Mais il n’y a pas que McKinsey pour venir à la rescousse de l’exécutif français à la peine pour mener sa campagne de vaccination. Selon nos informations, le gouvernement a fait appel aussi à deux autres grandes entreprises mondiales pour l’aider à « organiser » sa stratégie vaccinale : KPMG et Price, deux multinationales spécialisées dans l’audit, l’expertise comptable et le conseil.
A quel prix ? L’information reste confidentielle. Mais le fait de sous-traiter l’organisation et le conseil de la campagne de vaccination à des entreprises privées étrangères est un nouvel aveu de faiblesse de l’appareil d’Etat.
A quoi bon payer des dizaines de milliers de fonctionnaires, souvent très compétents, dans les ministères, les ARS, la Haute Autorité de la santé, les agences ou établissements de l’Etat, l’Agence de sécurité du médicament et tous les autres acteurs chargés du pilotage du système de santé français, si c’est pour le confier à des entreprises privées, étrangères de surcroît ?

Relever les défis

D’autant que des entreprises hexagonales auraient pu se charger de cette campagne de vaccination. En effet, l’Etat a bien reçu une offre de service, dès le 30 novembre 2020, visant à vacciner 40 millions de Français dans les délais les plus courts possibles. En respectant « le protocole de sécurité sanitaire et la protection du personnel médical… en garantissant la sécurité et la traçabilité… »

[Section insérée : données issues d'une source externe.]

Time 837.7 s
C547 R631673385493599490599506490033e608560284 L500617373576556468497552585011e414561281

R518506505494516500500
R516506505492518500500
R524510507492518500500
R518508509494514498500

Bref, un travail de pros « clé en main » proposé par l’UniHA, première centrale d’achats hospitaliers avec le concours d’un consortium de grandes entreprises françaises dont CapGemini Invent et GL Events.
Leurs atouts ? Ils sont énumérés dans le document adressé aux autorités françaises dès le mois de novembre 2020.
Premier avantage : un interlocuteur unique pour l’État. Car ce consortium prend tout en charge depuis la négociation des vaccins (choix, prix, acheminement, stockage etc.) grâce à un réseau de sites en propre, d’une connaissance de l’écosystème en France, d’un savoir-faire technique intégré. Autres avantages : Il est capable de piloter et de coordonner toute la filière. Bref, il possède une expérience d’intégration de bout en bout.
L’ennui, c’est que l’Etat français a superbement ignoré cette offre de service hexagonale pourtant sérieuse et bien ficelée pour lui préférer des entreprises étrangères qui ne rendront pas le même service.
Pourquoi ? La réponse se trouve à l’Élysée.